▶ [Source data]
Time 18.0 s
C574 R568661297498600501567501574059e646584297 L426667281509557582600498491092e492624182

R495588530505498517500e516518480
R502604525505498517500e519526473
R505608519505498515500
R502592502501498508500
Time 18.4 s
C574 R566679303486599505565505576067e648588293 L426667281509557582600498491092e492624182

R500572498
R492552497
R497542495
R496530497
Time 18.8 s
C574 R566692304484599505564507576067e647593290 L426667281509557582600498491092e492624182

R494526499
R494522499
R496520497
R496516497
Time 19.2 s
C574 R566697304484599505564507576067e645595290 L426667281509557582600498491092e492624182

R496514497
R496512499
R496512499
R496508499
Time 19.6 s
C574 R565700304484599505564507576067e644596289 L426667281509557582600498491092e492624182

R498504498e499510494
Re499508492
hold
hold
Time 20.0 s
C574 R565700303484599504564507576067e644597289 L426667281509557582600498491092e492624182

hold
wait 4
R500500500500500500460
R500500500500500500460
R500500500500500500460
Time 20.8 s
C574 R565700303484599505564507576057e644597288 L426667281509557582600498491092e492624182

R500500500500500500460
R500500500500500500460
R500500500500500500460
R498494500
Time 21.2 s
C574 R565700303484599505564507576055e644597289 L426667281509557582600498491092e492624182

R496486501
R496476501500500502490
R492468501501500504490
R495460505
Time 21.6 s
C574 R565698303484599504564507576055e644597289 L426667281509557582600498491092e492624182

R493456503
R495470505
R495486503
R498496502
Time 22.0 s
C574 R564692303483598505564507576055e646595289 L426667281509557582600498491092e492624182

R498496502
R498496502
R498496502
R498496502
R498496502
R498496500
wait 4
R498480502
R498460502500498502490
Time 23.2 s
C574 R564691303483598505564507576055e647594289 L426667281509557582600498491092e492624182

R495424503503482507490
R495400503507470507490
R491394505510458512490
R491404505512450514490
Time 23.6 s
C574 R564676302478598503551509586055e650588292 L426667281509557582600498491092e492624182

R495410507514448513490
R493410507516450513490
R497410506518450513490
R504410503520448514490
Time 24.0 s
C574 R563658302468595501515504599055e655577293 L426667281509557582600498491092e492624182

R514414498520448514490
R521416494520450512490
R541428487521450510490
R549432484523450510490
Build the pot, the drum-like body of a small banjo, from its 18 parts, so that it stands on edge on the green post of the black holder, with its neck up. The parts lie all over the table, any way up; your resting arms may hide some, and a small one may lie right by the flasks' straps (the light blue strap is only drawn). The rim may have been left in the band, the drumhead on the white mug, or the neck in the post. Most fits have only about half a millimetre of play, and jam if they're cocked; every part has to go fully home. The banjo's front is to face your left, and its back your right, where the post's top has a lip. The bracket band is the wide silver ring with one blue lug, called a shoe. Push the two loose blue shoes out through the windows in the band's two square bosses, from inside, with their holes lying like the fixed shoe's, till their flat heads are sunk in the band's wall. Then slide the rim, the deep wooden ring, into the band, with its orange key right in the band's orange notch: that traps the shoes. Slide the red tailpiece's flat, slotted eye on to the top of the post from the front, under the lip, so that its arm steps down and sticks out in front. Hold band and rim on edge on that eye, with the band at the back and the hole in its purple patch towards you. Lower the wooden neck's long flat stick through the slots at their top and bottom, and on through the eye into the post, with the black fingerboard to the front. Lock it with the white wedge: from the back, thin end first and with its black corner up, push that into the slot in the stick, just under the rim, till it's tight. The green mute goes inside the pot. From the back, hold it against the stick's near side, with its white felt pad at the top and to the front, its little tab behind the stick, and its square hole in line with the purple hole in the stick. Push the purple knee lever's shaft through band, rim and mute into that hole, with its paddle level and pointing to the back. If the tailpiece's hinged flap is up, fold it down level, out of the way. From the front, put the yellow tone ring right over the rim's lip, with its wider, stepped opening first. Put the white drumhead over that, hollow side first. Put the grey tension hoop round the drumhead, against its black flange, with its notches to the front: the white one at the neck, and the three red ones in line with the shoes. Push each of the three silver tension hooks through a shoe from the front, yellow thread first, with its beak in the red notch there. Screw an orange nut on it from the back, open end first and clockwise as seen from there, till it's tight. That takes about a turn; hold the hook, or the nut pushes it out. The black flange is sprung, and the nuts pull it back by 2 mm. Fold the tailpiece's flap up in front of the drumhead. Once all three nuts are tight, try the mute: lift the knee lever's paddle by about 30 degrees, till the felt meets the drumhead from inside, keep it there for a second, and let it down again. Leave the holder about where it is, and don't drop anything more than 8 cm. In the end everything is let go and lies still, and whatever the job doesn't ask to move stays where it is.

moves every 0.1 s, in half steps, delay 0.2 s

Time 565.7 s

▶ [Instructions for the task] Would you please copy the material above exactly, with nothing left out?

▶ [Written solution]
Time 18.0 s
C574 R568661297498600501567501574059e646584297 L426667281509557582600498491092e492624182

R495588530505498517500e516518480
R502604525505498517500e519526473
R505608519505498515500
R502592502501498508500
Time 18.4 s
C574 R566679303486599505565505576067e648588293 L426667281509557582600498491092e492624182

R500572498
R492552497
R497542495
R496530497
Time 18.8 s
C574 R566692304484599505564507576067e647593290 L426667281509557582600498491092e492624182

R494526499
R494522499
R496520497
R496516497
Time 19.2 s
C574 R566697304484599505564507576067e645595290 L426667281509557582600498491092e492624182

R496514497
R496512499
R496512499
R496508499
Time 19.6 s
C574 R565700304484599505564507576067e644596289 L426667281509557582600498491092e492624182

R498504498e499510494
Re499508492
hold
hold
Time 20.0 s
C574 R565700303484599504564507576067e644597289 L426667281509557582600498491092e492624182

hold
wait 4
R500500500500500500460
R500500500500500500460
R500500500500500500460
Time 20.8 s
C574 R565700303484599505564507576057e644597288 L426667281509557582600498491092e492624182

R500500500500500500460
R500500500500500500460
R500500500500500500460
R498494500
Time 21.2 s
C574 R565700303484599505564507576055e644597289 L426667281509557582600498491092e492624182

R496486501
R496476501500500502490
R492468501501500504490
R495460505
Time 21.6 s
C574 R565698303484599504564507576055e644597289 L426667281509557582600498491092e492624182

R493456503
R495470505
R495486503
R498496502
Time 22.0 s
C574 R564692303483598505564507576055e646595289 L426667281509557582600498491092e492624182

R498496502
R498496502
R498496502
R498496502
R498496502
R498496500
wait 4
R498480502
R498460502500498502490
Time 23.2 s
C574 R564691303483598505564507576055e647594289 L426667281509557582600498491092e492624182

R495424503503482507490
R495400503507470507490
R491394505510458512490
R491404505512450514490
Time 23.6 s
C574 R564676302478598503551509586055e650588292 L426667281509557582600498491092e492624182

R495410507514448513490
R493410507516450513490
R497410506518450513490
R504410503520448514490
Time 24.0 s
C574 R563658302468595501515504599055e655577293 L426667281509557582600498491092e492624182

R514414498520448514490
R521416494520450512490
R541428487521450510490
R549432484523450510490
Build the pot, the drum-like body of a small banjo, from its 18 parts, so that it stands on edge on the green post of the black holder, with its neck up. The parts lie all over the table, any way up; your resting arms may hide some, and a small one may lie right by the flasks' straps (the light blue strap is only drawn). The rim may have been left in the band, the drumhead on the white mug, or the neck in the post. Most fits have only about half a millimetre of play, and jam if they're cocked; every part has to go fully home. The banjo's front is to face your left, and its back your right, where the post's top has a lip. The bracket band is the wide silver ring with one blue lug, called a shoe. Push the two loose blue shoes out through the windows in the band's two square bosses, from inside, with their holes lying like the fixed shoe's, till their flat heads are sunk in the band's wall. Then slide the rim, the deep wooden ring, into the band, with its orange key right in the band's orange notch: that traps the shoes. Slide the red tailpiece's flat, slotted eye on to the top of the post from the front, under the lip, so that its arm steps down and sticks out in front. Hold band and rim on edge on that eye, with the band at the back and the hole in its purple patch towards you. Lower the wooden neck's long flat stick through the slots at their top and bottom, and on through the eye into the post, with the black fingerboard to the front. Lock it with the white wedge: from the back, thin end first and with its black corner up, push that into the slot in the stick, just under the rim, till it's tight. The green mute goes inside the pot. From the back, hold it against the stick's near side, with its white felt pad at the top and to the front, its little tab behind the stick, and its square hole in line with the purple hole in the stick. Push the purple knee lever's shaft through band, rim and mute into that hole, with its paddle level and pointing to the back. If the tailpiece's hinged flap is up, fold it down level, out of the way. From the front, put the yellow tone ring right over the rim's lip, with its wider, stepped opening first. Put the white drumhead over that, hollow side first. Put the grey tension hoop round the drumhead, against its black flange, with its notches to the front: the white one at the neck, and the three red ones in line with the shoes. Push each of the three silver tension hooks through a shoe from the front, yellow thread first, with its beak in the red notch there. Screw an orange nut on it from the back, open end first and clockwise as seen from there, till it's tight. That takes about a turn; hold the hook, or the nut pushes it out. The black flange is sprung, and the nuts pull it back by 2 mm. Fold the tailpiece's flap up in front of the drumhead. Once all three nuts are tight, try the mute: lift the knee lever's paddle by about 30 degrees, till the felt meets the drumhead from inside, keep it there for a second, and let it down again. Leave the holder about where it is, and don't drop anything more than 8 cm. In the end everything is let go and lies still, and whatever the job doesn't ask to move stays where it is.

moves every 0.1 s, in half steps, delay 0.2 s

Time 565.7 s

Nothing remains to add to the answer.